Finalmente, la primavera de 2025 ofrecía un “punto dulce” difícilmente mejorable. Con el aeropuerto de Nuuk recién inaugurado, pero los de Ilulissat y Qaqortoq aún en obras. Ya no era necesario hacer escala en el apartado aeropuerto de Kangerlussuaq, con vuelos a precios desorbitados. Pero Nuuk aún no parecía estar en el objetivo de la grandes compañías de vuelos baratos. Tan solo era posible volar con Air Greenland, desde Copenhague, o Iceland Air, desde Islandia. Me decidí por la primera. Sobre todo por los precios y por no depender del siempre errático aeropuerto de Keflavik.

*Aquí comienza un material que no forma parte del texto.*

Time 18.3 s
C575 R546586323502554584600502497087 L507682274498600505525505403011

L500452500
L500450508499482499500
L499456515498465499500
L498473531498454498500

Primer salto, de Madrid a Copenhague. Un vuelo rutinario, de 2.061 kilómetros y 195 minutos, entre dos grandes aeropuertos europeos, sobrevolando lugares de sobra conocidos. Tanto desde tierra como desde el cielo. En cualquier caso, las nubes no tardaron en cubrir el paisaje. Tan solo comenzaron a despejar mientras sobrevolábamos la desembocadura del Rin. La única parte con un mínimo interés de todo el vuelo fue la aproximación al aeropuerto de Kastrup, sobre las islas y los estrechos que se extienden entre las penínsulas de Jutlandia y Escandinavia.
Poco antes de las seis estaba acomodado en la habitación del Comfort Hotel Copenhagen Airport, donde pasaría la noche. Podía haber hecho una breve escapada a Copenhague, pero era demasiado tarde para cualquier cosa que no fuera pasear por el centro de una ciudad que, en cualquier caso, había visitado por segunda vez unos pocos años atrás. Preferí reservar mis energías para los próximos días, que presumía intensos. Tras hacer alguna foto desde el hotel, cené, revisé el equipo fotográfico y me fui a dormir.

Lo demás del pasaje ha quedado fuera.